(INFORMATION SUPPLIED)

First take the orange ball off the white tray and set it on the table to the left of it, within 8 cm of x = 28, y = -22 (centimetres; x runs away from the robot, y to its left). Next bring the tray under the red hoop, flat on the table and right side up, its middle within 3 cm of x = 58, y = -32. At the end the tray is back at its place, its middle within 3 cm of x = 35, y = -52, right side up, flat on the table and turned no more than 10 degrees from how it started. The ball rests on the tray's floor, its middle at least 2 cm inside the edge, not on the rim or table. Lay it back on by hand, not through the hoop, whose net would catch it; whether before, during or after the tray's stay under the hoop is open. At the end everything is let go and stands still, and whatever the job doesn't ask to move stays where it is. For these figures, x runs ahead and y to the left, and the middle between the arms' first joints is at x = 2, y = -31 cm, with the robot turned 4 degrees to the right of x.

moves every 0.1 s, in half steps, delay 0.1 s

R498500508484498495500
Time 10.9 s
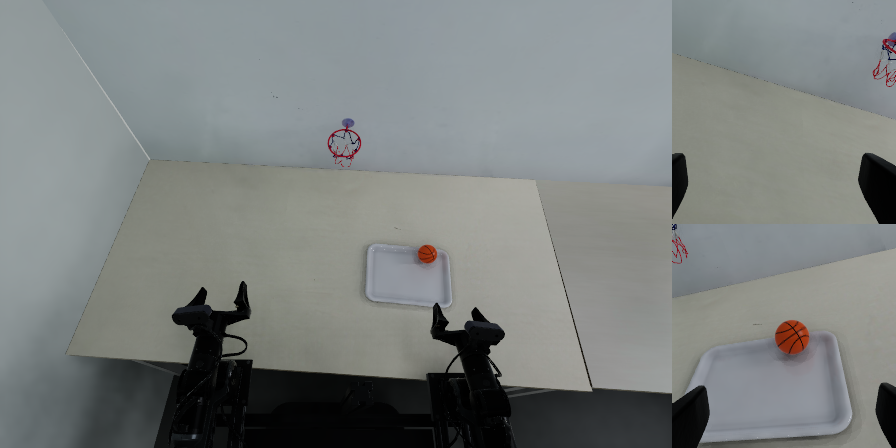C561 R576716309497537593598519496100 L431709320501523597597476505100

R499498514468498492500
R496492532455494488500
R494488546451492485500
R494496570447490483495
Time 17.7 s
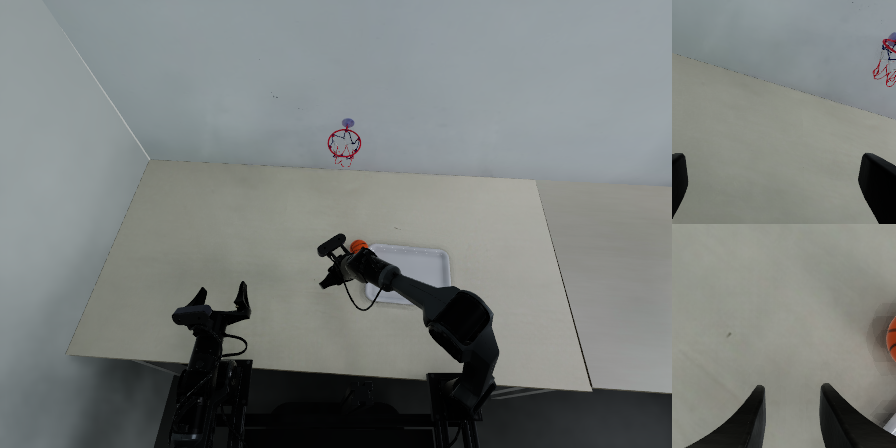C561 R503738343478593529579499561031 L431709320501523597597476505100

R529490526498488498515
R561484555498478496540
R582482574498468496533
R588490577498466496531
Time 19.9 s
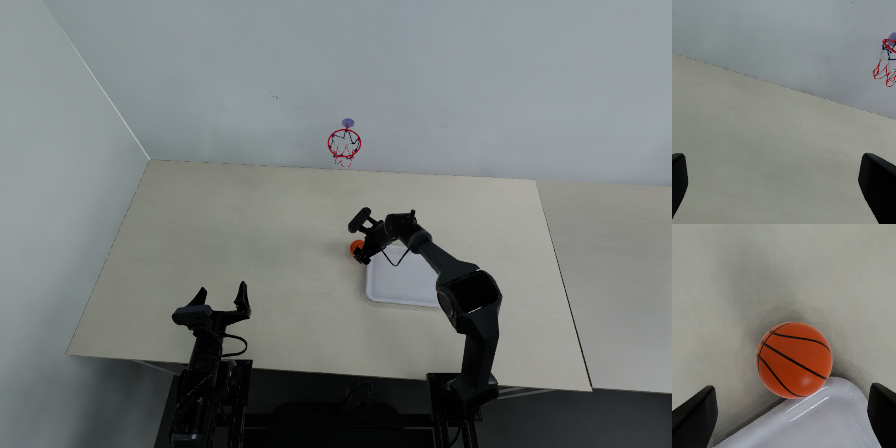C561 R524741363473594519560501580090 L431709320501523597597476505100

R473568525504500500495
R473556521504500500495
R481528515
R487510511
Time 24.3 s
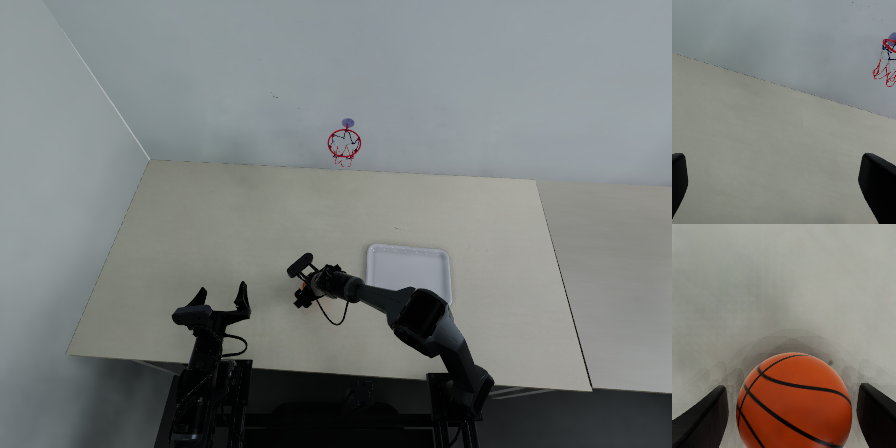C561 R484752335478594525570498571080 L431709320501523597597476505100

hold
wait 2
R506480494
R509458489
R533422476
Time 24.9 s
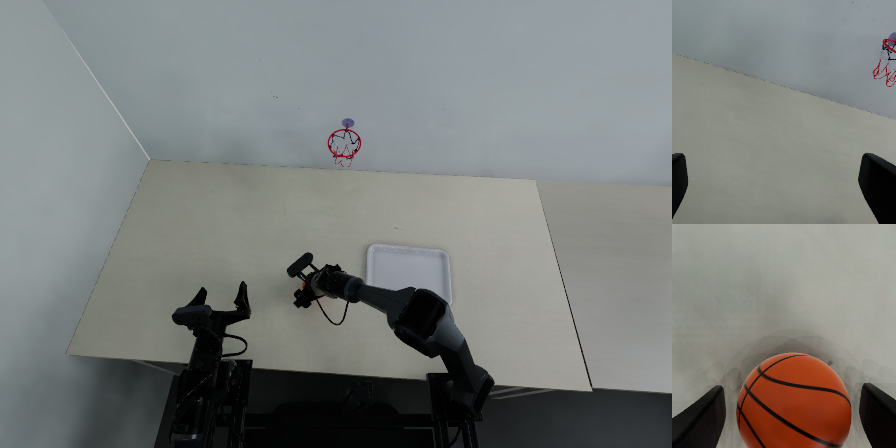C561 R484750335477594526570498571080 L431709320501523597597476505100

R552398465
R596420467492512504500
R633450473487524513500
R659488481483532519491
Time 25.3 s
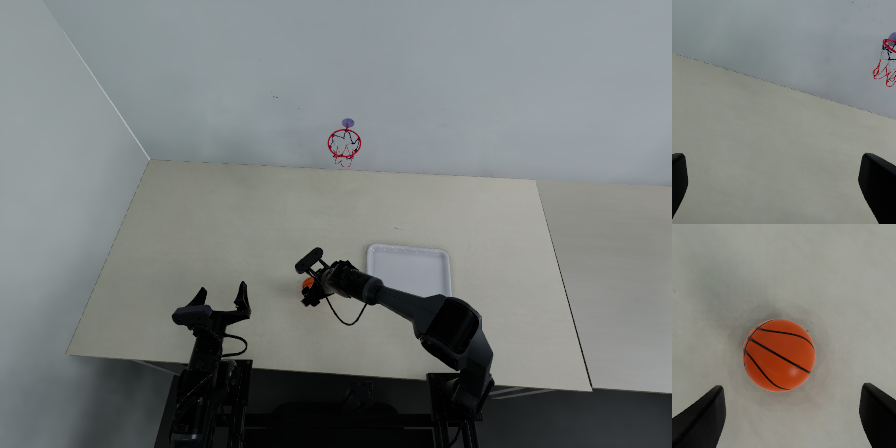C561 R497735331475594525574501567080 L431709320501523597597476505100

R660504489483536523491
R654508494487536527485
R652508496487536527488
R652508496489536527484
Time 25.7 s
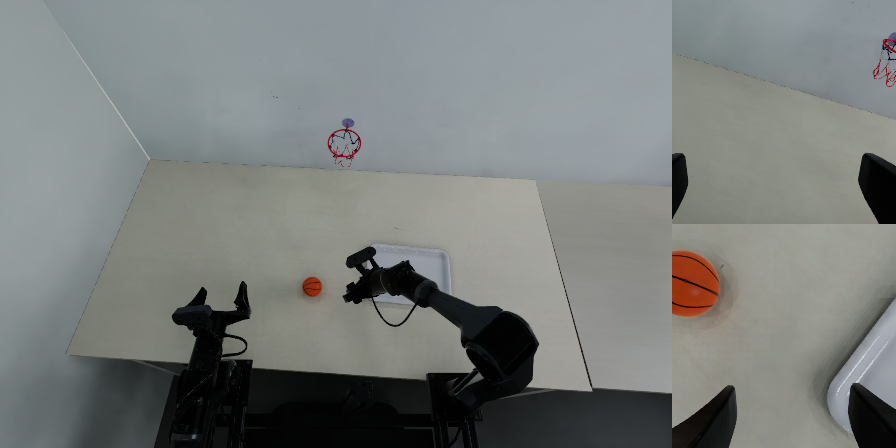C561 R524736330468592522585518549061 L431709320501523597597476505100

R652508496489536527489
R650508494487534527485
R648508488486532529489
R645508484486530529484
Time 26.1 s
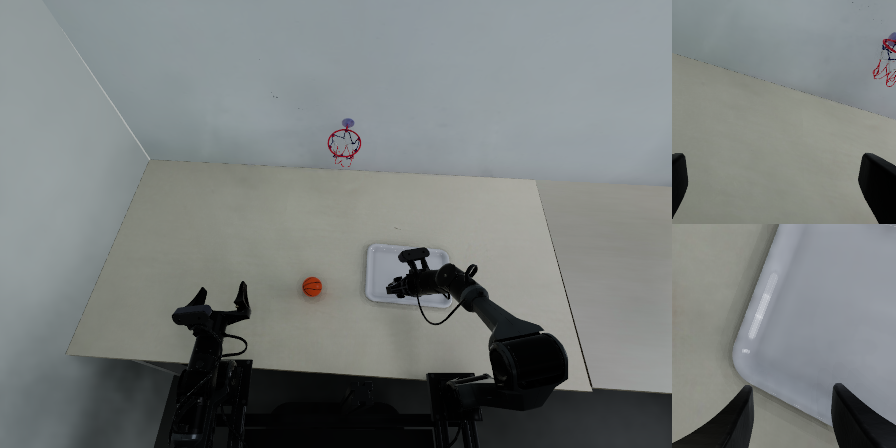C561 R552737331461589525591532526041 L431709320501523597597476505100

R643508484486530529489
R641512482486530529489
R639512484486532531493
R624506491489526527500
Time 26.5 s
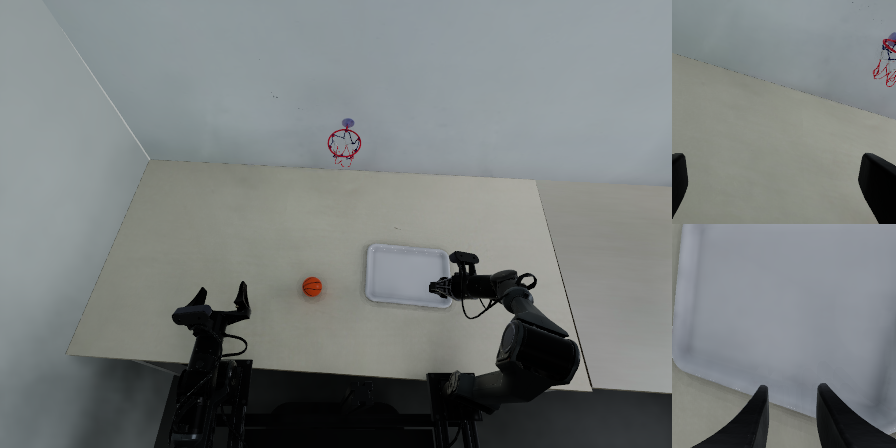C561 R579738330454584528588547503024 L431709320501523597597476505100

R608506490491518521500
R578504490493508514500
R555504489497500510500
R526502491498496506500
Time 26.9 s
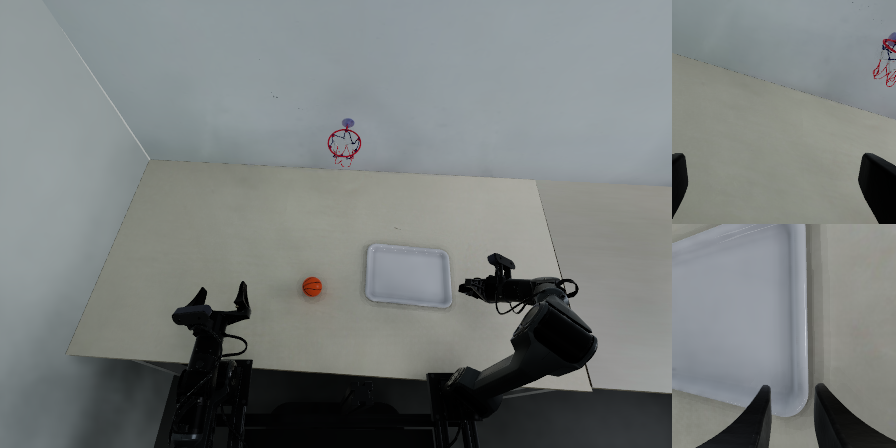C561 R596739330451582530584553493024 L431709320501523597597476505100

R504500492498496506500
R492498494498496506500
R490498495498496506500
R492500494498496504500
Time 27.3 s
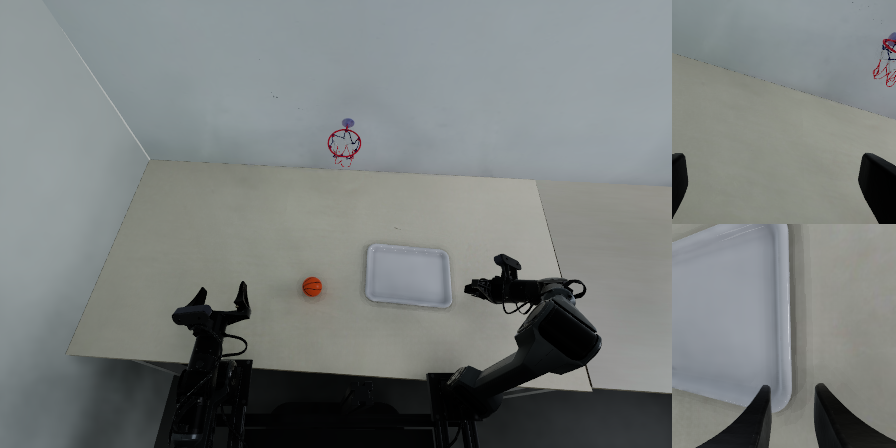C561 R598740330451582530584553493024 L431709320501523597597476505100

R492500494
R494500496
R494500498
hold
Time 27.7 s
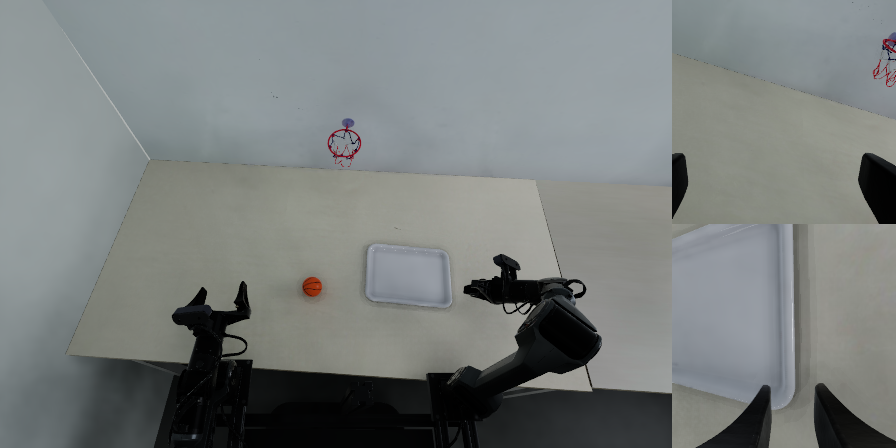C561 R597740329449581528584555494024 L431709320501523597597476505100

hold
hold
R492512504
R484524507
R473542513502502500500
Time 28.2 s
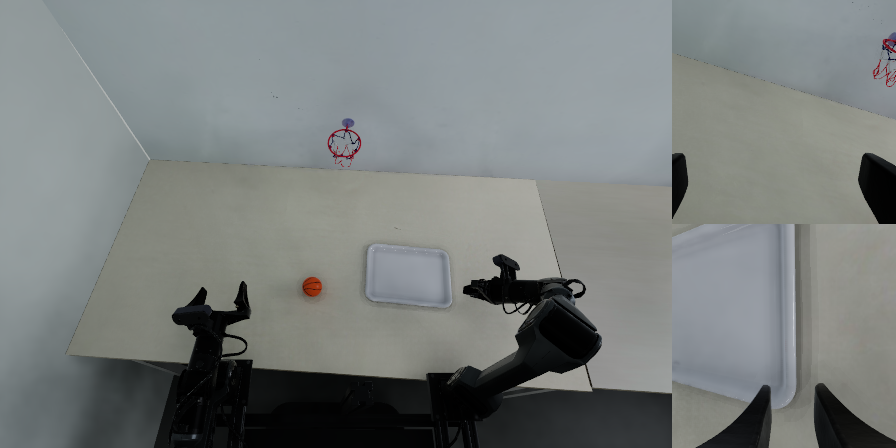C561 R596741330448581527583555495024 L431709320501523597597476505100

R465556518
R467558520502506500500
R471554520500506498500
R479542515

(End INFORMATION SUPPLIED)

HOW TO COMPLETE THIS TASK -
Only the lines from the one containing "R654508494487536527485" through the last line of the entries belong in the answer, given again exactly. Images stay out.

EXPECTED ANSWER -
R654508494487536527485
R652508496487536527488
R652508496489536527484
Time 25.7 s
C561 R524736330468592522585518549061 L431709320501523597597476505100

R652508496489536527489
R650508494487534527485
R648508488486532529489
R645508484486530529484
Time 26.1 s
C561 R552737331461589525591532526041 L431709320501523597597476505100

R643508484486530529489
R641512482486530529489
R639512484486532531493
R624506491489526527500
Time 26.5 s
C561 R579738330454584528588547503024 L431709320501523597597476505100

R608506490491518521500
R578504490493508514500
R555504489497500510500
R526502491498496506500
Time 26.9 s
C561 R596739330451582530584553493024 L431709320501523597597476505100

R504500492498496506500
R492498494498496506500
R490498495498496506500
R492500494498496504500
Time 27.3 s
C561 R598740330451582530584553493024 L431709320501523597597476505100

R492500494
R494500496
R494500498
hold
Time 27.7 s
C561 R597740329449581528584555494024 L431709320501523597597476505100

hold
hold
R492512504
R484524507
R473542513502502500500
Time 28.2 s
C561 R596741330448581527583555495024 L431709320501523597597476505100

R465556518
R467558520502506500500
R471554520500506498500
R479542515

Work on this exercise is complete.